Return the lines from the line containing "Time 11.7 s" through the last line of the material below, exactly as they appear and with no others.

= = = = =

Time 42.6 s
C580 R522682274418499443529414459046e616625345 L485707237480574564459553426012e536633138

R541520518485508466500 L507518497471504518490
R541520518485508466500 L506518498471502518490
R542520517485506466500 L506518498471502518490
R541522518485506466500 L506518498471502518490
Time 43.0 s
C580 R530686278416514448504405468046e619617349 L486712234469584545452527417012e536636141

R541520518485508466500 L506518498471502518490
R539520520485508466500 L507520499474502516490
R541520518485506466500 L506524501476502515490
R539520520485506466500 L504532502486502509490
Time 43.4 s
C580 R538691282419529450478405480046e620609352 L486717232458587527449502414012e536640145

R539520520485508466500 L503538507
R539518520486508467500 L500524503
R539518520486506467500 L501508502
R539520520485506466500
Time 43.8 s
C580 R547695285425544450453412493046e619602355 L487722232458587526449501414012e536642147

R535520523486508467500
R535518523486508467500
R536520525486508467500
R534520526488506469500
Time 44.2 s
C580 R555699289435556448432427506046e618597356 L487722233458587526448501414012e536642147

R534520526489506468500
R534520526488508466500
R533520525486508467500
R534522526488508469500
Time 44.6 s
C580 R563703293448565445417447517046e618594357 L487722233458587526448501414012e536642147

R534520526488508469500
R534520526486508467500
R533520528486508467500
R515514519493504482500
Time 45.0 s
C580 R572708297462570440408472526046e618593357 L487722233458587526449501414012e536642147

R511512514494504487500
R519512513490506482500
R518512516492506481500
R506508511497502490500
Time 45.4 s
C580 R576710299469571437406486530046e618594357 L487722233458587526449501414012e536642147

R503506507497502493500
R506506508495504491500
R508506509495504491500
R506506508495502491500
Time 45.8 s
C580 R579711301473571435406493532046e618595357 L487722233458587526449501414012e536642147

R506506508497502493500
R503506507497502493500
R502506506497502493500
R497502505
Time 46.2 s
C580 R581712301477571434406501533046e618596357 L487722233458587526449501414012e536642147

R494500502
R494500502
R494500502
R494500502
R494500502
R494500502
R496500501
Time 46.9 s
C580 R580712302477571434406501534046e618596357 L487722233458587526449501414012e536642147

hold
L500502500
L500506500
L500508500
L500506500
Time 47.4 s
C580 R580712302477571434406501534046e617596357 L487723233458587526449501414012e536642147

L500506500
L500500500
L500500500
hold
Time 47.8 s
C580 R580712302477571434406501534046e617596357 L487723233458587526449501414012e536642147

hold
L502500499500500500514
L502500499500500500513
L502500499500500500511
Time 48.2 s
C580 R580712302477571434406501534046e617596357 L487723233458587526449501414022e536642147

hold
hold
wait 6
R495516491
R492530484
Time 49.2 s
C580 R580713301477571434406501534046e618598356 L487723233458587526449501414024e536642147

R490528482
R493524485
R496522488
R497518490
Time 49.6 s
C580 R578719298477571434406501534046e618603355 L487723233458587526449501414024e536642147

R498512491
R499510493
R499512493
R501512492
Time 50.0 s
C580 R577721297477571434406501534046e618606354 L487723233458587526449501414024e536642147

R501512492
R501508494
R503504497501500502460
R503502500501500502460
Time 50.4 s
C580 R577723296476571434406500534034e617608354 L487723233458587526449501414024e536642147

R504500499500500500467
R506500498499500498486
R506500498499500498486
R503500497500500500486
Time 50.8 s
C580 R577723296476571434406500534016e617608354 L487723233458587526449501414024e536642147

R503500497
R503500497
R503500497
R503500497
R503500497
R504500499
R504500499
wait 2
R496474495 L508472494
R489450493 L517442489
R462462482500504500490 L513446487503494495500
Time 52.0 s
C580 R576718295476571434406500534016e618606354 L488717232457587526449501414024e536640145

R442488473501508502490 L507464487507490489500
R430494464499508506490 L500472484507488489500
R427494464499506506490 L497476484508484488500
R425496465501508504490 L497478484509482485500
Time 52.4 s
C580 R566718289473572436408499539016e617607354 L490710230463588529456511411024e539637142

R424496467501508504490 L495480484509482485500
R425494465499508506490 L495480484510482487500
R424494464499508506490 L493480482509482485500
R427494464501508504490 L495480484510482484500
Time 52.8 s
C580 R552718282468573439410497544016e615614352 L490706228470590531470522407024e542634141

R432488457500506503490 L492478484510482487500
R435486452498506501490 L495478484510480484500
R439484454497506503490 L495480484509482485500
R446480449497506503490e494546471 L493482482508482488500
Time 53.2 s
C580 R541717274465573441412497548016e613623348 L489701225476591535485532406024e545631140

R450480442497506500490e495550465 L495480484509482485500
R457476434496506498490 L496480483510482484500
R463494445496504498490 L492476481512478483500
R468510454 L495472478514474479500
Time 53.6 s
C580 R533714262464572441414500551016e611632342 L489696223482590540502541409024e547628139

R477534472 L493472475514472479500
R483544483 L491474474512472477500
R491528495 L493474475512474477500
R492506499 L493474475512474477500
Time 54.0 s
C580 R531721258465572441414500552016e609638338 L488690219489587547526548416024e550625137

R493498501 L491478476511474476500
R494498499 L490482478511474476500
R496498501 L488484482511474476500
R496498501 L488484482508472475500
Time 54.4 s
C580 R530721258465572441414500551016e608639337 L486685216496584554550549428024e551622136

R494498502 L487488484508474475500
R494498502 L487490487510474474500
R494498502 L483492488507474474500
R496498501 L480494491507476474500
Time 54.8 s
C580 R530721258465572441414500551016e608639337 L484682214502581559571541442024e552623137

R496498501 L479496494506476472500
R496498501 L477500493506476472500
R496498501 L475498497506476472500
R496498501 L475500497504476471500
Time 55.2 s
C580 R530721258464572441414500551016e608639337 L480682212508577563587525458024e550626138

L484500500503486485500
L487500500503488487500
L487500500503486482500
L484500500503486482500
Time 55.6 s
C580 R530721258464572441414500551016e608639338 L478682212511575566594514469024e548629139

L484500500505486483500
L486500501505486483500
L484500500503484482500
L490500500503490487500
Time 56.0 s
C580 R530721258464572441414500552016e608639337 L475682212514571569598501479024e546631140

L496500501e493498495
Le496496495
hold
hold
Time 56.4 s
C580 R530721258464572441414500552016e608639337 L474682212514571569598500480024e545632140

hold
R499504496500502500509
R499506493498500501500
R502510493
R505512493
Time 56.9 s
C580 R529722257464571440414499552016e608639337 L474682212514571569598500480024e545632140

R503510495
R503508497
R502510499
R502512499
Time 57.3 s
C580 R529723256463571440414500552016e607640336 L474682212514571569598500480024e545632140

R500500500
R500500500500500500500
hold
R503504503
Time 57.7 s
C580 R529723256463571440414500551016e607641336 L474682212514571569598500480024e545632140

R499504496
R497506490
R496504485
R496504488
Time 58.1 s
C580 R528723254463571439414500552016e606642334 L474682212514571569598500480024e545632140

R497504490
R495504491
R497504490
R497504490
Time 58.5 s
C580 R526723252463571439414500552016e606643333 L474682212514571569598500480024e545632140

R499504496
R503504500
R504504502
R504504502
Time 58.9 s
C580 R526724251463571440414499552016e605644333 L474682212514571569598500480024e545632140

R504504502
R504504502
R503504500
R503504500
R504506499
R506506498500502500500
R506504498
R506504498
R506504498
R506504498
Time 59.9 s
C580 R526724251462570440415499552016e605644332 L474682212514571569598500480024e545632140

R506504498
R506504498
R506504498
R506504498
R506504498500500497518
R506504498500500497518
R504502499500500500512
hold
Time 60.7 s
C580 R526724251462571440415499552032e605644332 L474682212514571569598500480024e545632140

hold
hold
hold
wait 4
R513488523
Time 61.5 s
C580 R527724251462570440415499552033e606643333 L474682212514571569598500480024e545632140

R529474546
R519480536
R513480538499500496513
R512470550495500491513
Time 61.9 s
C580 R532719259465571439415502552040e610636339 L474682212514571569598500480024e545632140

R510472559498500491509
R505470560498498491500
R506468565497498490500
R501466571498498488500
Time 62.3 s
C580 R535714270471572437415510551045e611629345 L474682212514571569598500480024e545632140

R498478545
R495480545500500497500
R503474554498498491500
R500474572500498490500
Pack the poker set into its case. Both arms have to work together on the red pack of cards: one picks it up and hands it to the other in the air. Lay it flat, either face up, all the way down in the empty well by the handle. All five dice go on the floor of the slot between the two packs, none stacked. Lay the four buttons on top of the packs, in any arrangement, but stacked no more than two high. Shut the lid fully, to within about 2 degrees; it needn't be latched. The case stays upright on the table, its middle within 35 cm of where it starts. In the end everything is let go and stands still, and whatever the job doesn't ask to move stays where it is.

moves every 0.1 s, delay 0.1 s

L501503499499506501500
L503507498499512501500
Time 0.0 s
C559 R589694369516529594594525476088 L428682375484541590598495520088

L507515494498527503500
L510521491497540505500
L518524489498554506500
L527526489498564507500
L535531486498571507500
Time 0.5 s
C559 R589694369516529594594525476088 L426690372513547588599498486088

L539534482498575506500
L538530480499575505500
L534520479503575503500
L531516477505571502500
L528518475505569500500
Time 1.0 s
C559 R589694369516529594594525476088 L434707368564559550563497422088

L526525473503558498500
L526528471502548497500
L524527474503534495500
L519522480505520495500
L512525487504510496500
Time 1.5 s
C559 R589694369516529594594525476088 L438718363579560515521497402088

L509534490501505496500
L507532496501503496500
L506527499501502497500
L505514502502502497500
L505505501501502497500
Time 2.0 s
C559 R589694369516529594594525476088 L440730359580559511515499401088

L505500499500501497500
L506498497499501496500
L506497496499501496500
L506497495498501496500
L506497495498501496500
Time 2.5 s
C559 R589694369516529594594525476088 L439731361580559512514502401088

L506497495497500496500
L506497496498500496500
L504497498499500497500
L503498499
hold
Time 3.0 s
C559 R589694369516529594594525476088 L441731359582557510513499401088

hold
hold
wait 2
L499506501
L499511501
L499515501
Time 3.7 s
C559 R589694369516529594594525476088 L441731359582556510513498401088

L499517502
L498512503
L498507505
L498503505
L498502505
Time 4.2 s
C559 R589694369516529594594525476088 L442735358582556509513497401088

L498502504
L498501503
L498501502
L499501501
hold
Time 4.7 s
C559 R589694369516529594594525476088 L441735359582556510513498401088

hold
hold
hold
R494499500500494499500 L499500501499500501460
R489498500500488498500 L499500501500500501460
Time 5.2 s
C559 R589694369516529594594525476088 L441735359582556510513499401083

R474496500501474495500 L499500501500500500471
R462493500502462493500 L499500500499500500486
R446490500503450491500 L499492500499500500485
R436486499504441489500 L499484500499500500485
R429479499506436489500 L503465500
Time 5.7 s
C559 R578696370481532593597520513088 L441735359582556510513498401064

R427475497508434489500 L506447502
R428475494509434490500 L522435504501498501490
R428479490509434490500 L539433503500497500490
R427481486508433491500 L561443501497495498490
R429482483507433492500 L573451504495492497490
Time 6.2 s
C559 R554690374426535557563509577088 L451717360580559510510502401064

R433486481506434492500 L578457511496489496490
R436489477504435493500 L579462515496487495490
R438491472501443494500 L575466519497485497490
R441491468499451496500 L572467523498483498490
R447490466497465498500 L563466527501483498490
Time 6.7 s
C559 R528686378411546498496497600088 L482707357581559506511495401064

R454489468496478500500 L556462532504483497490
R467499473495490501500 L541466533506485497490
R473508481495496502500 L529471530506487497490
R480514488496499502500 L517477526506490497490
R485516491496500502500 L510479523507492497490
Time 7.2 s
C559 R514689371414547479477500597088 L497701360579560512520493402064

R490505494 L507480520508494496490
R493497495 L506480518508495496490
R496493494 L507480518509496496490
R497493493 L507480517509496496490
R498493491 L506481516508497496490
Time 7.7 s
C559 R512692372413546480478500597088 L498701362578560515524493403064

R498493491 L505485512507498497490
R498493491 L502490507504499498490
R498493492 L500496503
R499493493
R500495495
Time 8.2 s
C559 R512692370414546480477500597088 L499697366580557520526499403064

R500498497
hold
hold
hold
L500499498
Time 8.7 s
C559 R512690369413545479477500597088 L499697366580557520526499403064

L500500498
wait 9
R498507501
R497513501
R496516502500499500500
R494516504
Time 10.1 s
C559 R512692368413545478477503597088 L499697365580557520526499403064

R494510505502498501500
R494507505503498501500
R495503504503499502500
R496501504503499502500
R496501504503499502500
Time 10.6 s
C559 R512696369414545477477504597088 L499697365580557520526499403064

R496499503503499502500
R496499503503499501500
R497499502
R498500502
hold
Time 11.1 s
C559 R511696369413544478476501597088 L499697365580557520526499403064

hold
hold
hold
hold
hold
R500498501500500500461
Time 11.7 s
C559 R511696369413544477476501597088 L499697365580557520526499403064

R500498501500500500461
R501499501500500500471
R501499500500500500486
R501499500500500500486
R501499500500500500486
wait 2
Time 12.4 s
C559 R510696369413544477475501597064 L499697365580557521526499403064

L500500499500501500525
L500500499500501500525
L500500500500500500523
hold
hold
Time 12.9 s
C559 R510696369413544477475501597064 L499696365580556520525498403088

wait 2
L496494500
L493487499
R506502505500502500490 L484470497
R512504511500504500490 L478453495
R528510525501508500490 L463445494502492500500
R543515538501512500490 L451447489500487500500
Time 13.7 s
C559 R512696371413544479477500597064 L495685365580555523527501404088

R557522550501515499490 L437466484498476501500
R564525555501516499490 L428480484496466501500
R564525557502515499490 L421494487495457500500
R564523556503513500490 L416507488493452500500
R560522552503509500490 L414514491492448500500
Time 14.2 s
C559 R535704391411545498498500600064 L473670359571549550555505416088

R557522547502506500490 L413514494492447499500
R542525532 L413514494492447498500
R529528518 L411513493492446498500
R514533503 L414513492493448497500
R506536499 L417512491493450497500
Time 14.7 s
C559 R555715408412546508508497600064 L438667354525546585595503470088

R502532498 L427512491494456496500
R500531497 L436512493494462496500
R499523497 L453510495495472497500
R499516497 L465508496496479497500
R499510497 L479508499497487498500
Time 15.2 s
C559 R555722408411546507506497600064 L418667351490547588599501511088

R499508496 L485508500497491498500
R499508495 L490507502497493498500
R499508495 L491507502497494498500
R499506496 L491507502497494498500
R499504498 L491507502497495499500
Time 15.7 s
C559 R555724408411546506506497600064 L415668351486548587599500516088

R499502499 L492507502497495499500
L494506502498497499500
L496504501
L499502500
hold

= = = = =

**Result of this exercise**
Time 11.7 s
C559 R511696369413544477476501597088 L499697365580557520526499403064

R500498501500500500461
R501499501500500500471
R501499500500500500486
R501499500500500500486
R501499500500500500486
wait 2
Time 12.4 s
C559 R510696369413544477475501597064 L499697365580557521526499403064

L500500499500501500525
L500500499500501500525
L500500500500500500523
hold
hold
Time 12.9 s
C559 R510696369413544477475501597064 L499696365580556520525498403088

wait 2
L496494500
L493487499
R506502505500502500490 L484470497
R512504511500504500490 L478453495
R528510525501508500490 L463445494502492500500
R543515538501512500490 L451447489500487500500
Time 13.7 s
C559 R512696371413544479477500597064 L495685365580555523527501404088

R557522550501515499490 L437466484498476501500
R564525555501516499490 L428480484496466501500
R564525557502515499490 L421494487495457500500
R564523556503513500490 L416507488493452500500
R560522552503509500490 L414514491492448500500
Time 14.2 s
C559 R535704391411545498498500600064 L473670359571549550555505416088

R557522547502506500490 L413514494492447499500
R542525532 L413514494492447498500
R529528518 L411513493492446498500
R514533503 L414513492493448497500
R506536499 L417512491493450497500
Time 14.7 s
C559 R555715408412546508508497600064 L438667354525546585595503470088

R502532498 L427512491494456496500
R500531497 L436512493494462496500
R499523497 L453510495495472497500
R499516497 L465508496496479497500
R499510497 L479508499497487498500
Time 15.2 s
C559 R555722408411546507506497600064 L418667351490547588599501511088

R499508496 L485508500497491498500
R499508495 L490507502497493498500
R499508495 L491507502497494498500
R499506496 L491507502497494498500
R499504498 L491507502497495499500
Time 15.7 s
C559 R555724408411546506506497600064 L415668351486548587599500516088

R499502499 L492507502497495499500
L494506502498497499500
L496504501
L499502500
hold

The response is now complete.